Astonishing Experiment Shows Bumble Bees “Play” With Objects
By QUEEN MARY UNIVERSITY OF LONDON
First-ever study shows that bumble bees ‘play’. The experiment, in which bumble bees rolled wooden balls, was the first time that object play behavior has been shown in an insect.
Bumble bees play, according to new research published in the journal Animal Behaviour. It is the first time that object play behavior has been shown in an insect, adding to mounting evidence that bees may experience positive ‘feelings’.
Numerous experiments were set up by a team of researchers, who were led by scientists from Queen Mary University of London, to test their hypothesis. They showed that bumble bees went out of their way to roll wooden balls repeatedly despite there being no apparent incentive for doing so.
According to the findings, younger bees rolled more balls than older bees. These results mirrored the human behavior of young children and other juvenile mammals and birds being the most playful. Additionally, male bees rolled the balls for longer than their female counterparts.
Forty-five bumble bees were followed in the study as they went through an arena.
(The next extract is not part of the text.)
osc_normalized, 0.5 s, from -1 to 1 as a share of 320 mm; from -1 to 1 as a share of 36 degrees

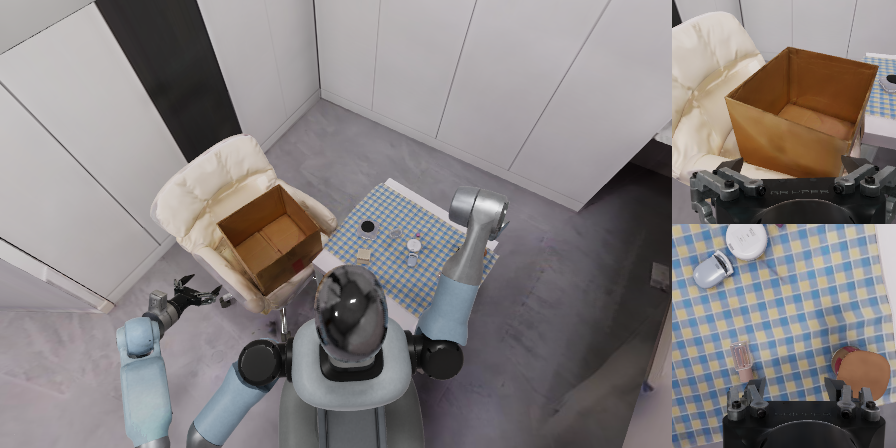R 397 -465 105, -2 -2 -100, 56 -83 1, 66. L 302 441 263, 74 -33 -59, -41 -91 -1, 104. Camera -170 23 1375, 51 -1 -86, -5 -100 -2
They were given the option of walking through an unobstructed path to reach a feeding area or deviating from this path into the areas with wooden balls. Individual bees rolled balls between 1 and, impressively, 117 times over the experiment. The repeated behavior suggested that ball-rolling was rewarding.
This was further supported by another experiment where a different set of 42 bees was given access to two colored chambers. One chamber always contained movable balls, while the other one did not have any objects. When tested later and given a choice between the two chambers, neither containing balls at the time, bees showed a preference for the color of the chamber previously associated with the wooden balls. The set-up of the experiments removed any notion that the bees were moving the balls for any greater purpose other than play. Rolling balls did not contribute to survival strategies, such as gaining food, clearing clutter, or mating and was done under stress-free conditions.
The study expands on earlier work from the same Queen Mary lab that showed that bumble bees can be trained to score goals by rolling a balls to targets in exchange for a sugary food reward. During the previous experiment, the team observed that bumble bees rolled balls outside of the experiment, without getting any food reward. The new research demonstrated that the bees rolling balls repeatedly without being trained and without receiving any food for doing so — it was voluntary and spontaneous — therefore akin to play behavior as seen in other animals.
Samadi Galpayage, first author on the study and PhD student at Queen Mary University of London said: “It is certainly mind-blowing, at times amusing, to watch bumble bees show something like play. They approach and manipulate these ‘toys’ again and again. It goes to show, once more, that despite their little size and tiny brains, they are more than small robotic beings. They may actually experience some kind of positive emotional states, even if rudimentary, like other larger fluffy, or not so fluffy, animals do. This sort of finding has implications to our understanding of sentience and welfare of insects and will, hopefully, encourage us to respect and protect life on Earth ever more.”
Professor Lars Chittka, Professor of Sensory and Behavioural Ecology at Queen Mary University of London, head of the lab and author of the recent book ‘The Mind of a Bee’, said: “This research provides a strong indication that insect minds are far more sophisticated than we might imagine. There are lots of animals who play just for the purposes of enjoyment, but most examples come from young mammals and birds.
“We are producing ever-increasing amounts of evidence backing up the need to do all we can to protect insects that are a million miles from the mindless, unfeeling creatures they are traditionally believed to be.”
Reference: “Do bumble bees play?” by Hiruni Samadi Galpayage Dona, Cwyn Solvi, Amelia Kowalewska, Kaarle Mäkelä, HaDi MaBouDi and Lars Chittka, 19 October 2022, Animal Behaviour.